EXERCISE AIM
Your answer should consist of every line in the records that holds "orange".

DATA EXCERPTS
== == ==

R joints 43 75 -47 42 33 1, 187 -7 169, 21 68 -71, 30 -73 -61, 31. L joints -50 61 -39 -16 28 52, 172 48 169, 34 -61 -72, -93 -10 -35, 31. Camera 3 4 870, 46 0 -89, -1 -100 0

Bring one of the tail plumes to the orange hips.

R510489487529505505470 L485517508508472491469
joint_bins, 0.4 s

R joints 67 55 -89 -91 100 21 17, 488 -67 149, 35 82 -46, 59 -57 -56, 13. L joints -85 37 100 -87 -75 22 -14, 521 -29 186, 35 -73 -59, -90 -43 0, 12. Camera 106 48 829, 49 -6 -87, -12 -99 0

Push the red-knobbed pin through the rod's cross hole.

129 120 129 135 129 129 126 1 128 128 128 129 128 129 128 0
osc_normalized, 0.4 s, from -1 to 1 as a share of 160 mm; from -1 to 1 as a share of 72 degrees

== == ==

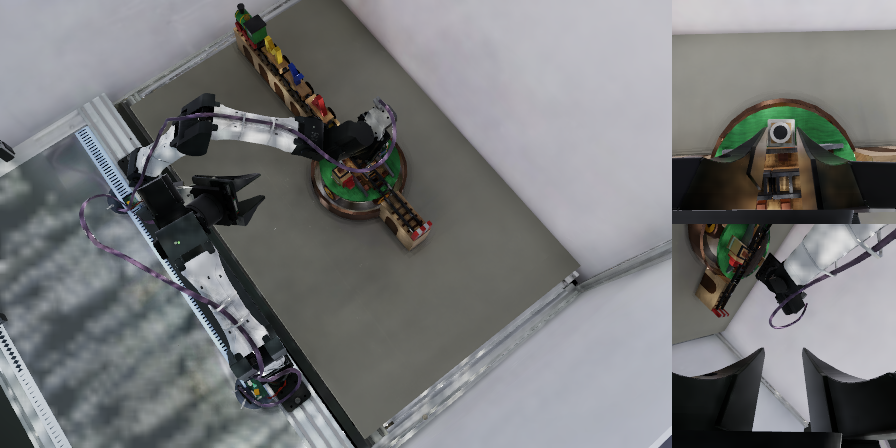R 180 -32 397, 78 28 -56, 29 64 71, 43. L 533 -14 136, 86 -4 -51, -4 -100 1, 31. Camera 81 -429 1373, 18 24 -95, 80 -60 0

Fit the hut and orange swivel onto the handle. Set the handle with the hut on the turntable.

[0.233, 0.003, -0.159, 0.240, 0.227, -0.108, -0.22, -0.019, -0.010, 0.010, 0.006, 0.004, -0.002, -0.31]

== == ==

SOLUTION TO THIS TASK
Bring one of the tail plumes to the orange hips.
Fit the hut and orange swivel onto the handle. Set the handle with the hut on the turntable.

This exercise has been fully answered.